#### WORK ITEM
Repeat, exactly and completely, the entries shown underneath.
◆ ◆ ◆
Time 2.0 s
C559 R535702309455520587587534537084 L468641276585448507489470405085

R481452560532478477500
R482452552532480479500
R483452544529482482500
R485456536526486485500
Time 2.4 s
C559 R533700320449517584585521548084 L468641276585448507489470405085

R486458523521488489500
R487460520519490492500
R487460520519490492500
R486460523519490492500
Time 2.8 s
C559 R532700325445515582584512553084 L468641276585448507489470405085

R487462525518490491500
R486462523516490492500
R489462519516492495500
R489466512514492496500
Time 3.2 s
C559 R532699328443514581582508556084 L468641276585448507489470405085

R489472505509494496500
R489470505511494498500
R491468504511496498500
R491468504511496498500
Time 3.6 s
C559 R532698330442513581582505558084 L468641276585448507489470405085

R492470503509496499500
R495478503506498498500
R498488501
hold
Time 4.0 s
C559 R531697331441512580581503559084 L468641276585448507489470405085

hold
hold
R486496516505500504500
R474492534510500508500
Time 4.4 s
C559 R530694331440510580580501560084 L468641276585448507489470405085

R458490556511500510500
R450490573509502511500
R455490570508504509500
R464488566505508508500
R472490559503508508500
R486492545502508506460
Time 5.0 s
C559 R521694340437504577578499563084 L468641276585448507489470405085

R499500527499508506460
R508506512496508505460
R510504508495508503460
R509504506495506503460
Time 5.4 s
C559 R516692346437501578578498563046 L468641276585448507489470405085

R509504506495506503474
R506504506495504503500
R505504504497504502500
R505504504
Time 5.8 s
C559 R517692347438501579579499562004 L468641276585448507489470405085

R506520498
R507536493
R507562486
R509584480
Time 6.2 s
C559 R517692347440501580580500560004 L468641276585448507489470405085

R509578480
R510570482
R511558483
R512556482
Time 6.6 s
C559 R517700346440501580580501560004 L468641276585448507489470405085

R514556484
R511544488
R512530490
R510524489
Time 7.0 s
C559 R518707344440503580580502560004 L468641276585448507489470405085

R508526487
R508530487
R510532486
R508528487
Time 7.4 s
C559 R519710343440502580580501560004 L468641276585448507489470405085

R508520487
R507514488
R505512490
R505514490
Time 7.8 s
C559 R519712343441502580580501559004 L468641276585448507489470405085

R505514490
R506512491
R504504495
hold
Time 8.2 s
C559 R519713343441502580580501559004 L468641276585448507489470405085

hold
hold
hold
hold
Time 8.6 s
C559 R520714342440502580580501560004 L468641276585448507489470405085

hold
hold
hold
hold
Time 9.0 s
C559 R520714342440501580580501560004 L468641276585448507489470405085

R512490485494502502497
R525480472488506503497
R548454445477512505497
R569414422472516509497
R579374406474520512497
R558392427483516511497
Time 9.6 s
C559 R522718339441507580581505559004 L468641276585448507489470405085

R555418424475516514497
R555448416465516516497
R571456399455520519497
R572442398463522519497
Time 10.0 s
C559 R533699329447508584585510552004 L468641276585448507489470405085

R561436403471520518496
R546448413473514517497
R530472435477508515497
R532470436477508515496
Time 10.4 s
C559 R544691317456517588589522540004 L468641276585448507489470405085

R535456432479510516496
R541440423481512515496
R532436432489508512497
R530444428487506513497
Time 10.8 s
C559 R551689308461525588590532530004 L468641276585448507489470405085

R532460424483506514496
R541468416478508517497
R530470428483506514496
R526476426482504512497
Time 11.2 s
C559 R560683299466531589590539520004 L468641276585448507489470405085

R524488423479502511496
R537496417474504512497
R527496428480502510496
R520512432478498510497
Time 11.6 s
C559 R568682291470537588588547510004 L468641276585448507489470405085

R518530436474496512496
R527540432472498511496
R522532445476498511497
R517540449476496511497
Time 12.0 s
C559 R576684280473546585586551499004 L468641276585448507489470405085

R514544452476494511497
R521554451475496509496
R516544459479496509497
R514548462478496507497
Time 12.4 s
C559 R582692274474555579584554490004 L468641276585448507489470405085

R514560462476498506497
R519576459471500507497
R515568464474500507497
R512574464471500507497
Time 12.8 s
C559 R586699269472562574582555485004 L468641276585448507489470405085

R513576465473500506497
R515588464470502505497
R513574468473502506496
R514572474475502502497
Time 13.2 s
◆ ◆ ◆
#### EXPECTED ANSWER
Time 2.0 s
C559 R535702309455520587587534537084 L468641276585448507489470405085

R481452560532478477500
R482452552532480479500
R483452544529482482500
R485456536526486485500
Time 2.4 s
C559 R533700320449517584585521548084 L468641276585448507489470405085

R486458523521488489500
R487460520519490492500
R487460520519490492500
R486460523519490492500
Time 2.8 s
C559 R532700325445515582584512553084 L468641276585448507489470405085

R487462525518490491500
R486462523516490492500
R489462519516492495500
R489466512514492496500
Time 3.2 s
C559 R532699328443514581582508556084 L468641276585448507489470405085

R489472505509494496500
R489470505511494498500
R491468504511496498500
R491468504511496498500
Time 3.6 s
C559 R532698330442513581582505558084 L468641276585448507489470405085

R492470503509496499500
R495478503506498498500
R498488501
hold
Time 4.0 s
C559 R531697331441512580581503559084 L468641276585448507489470405085

hold
hold
R486496516505500504500
R474492534510500508500
Time 4.4 s
C559 R530694331440510580580501560084 L468641276585448507489470405085

R458490556511500510500
R450490573509502511500
R455490570508504509500
R464488566505508508500
R472490559503508508500
R486492545502508506460
Time 5.0 s
C559 R521694340437504577578499563084 L468641276585448507489470405085

R499500527499508506460
R508506512496508505460
R510504508495508503460
R509504506495506503460
Time 5.4 s
C559 R516692346437501578578498563046 L468641276585448507489470405085

R509504506495506503474
R506504506495504503500
R505504504497504502500
R505504504
Time 5.8 s
C559 R517692347438501579579499562004 L468641276585448507489470405085

R506520498
R507536493
R507562486
R509584480
Time 6.2 s
C559 R517692347440501580580500560004 L468641276585448507489470405085

R509578480
R510570482
R511558483
R512556482
Time 6.6 s
C559 R517700346440501580580501560004 L468641276585448507489470405085

R514556484
R511544488
R512530490
R510524489
Time 7.0 s
C559 R518707344440503580580502560004 L468641276585448507489470405085

R508526487
R508530487
R510532486
R508528487
Time 7.4 s
C559 R519710343440502580580501560004 L468641276585448507489470405085

R508520487
R507514488
R505512490
R505514490
Time 7.8 s
C559 R519712343441502580580501559004 L468641276585448507489470405085

R505514490
R506512491
R504504495
hold
Time 8.2 s
C559 R519713343441502580580501559004 L468641276585448507489470405085

hold
hold
hold
hold
Time 8.6 s
C559 R520714342440502580580501560004 L468641276585448507489470405085

hold
hold
hold
hold
Time 9.0 s
C559 R520714342440501580580501560004 L468641276585448507489470405085

R512490485494502502497
R525480472488506503497
R548454445477512505497
R569414422472516509497
R579374406474520512497
R558392427483516511497
Time 9.6 s
C559 R522718339441507580581505559004 L468641276585448507489470405085

R555418424475516514497
R555448416465516516497
R571456399455520519497
R572442398463522519497
Time 10.0 s
C559 R533699329447508584585510552004 L468641276585448507489470405085

R561436403471520518496
R546448413473514517497
R530472435477508515497
R532470436477508515496
Time 10.4 s
C559 R544691317456517588589522540004 L468641276585448507489470405085

R535456432479510516496
R541440423481512515496
R532436432489508512497
R530444428487506513497
Time 10.8 s
C559 R551689308461525588590532530004 L468641276585448507489470405085

R532460424483506514496
R541468416478508517497
R530470428483506514496
R526476426482504512497
Time 11.2 s
C559 R560683299466531589590539520004 L468641276585448507489470405085

R524488423479502511496
R537496417474504512497
R527496428480502510496
R520512432478498510497
Time 11.6 s
C559 R568682291470537588588547510004 L468641276585448507489470405085

R518530436474496512496
R527540432472498511496
R522532445476498511497
R517540449476496511497
Time 12.0 s
C559 R576684280473546585586551499004 L468641276585448507489470405085

R514544452476494511497
R521554451475496509496
R516544459479496509497
R514548462478496507497
Time 12.4 s
C559 R582692274474555579584554490004 L468641276585448507489470405085

R514560462476498506497
R519576459471500507497
R515568464474500507497
R512574464471500507497
Time 12.8 s
C559 R586699269472562574582555485004 L468641276585448507489470405085

R513576465473500506497
R515588464470502505497
R513574468473502506496
R514572474475502502497
Time 13.2 s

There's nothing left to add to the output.